Adding to the friction, the U.S. Navy-led Joint Maritime Information Center announced on June 27 that it had widened a shipping route through Hormuz near Oman to allow more naval traffic in both directions, a step widely read as a direct challenge to Iran’s claim of sole control. Oman has separately proposed a new corridor for tankers along its own coastal waters to reduce risk for commercial crews, an idea Araghchi pointedly rejected on Sunday as exactly the kind of “separate arrangement” Tehran will not accept.

Analysts remain skeptical that the on-again, off-again diplomacy has settled anything. Scott Nations, president of Nations Indexes, said on CNBC that markets were “being too optimistic, because nothing really has been resolved,” adding that Iran “knows that they have the world economy where they want it if they want to shut down the strait.” Rory Johnston, founder of Commodity Context, has estimated that a durable reopening would likely knock $10 to $20 off crude prices on speculative positioning alone, but argued the relief would be temporary, with damaged infrastructure and lingering outages anchoring Brent in the $80-to-$90 range rather than returning it to pre-war levels.

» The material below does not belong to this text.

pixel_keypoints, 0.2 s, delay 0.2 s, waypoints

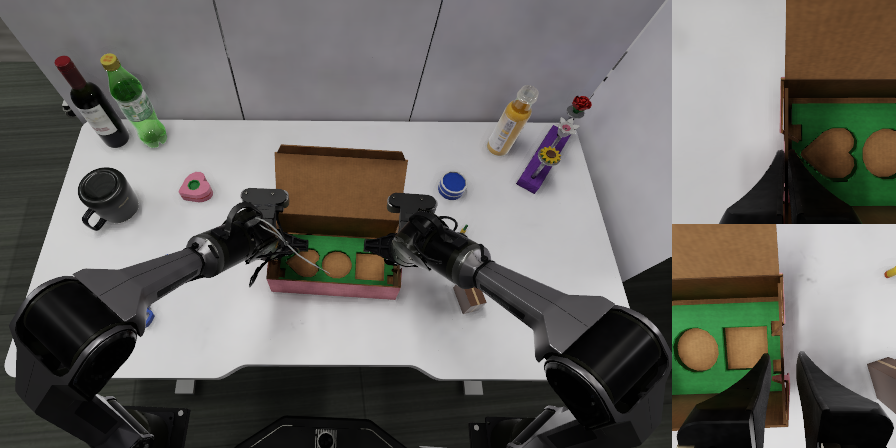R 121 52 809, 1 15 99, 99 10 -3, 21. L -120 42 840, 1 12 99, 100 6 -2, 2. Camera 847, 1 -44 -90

The standoff also complicates an already shaky oil cartel. The United Arab Emirates left OPEC in May, and Iraq has reportedly pressed the group for a higher production quota while signaling it could exit if its demands are not met. Treasury Secretary Scott Bessent has warned that Washington would “aggressively” sanction Oman if it helped Iran collect transit fees in the strait, a threat that hangs over any alternative-corridor plan.

What comes next now hinges on whether the latest exchange of fire pulls both sides back to the negotiating table or hardens positions further. Iran has framed its 30-day timeline as a path to restoring pre-war shipping levels, but only on its terms. With the memorandum’s toll-free window ticking and U.S. and Iranian negotiators still apart on key commitments, the coming week is likely to set the tone for fuel prices, food costs and inflation heading into the summer.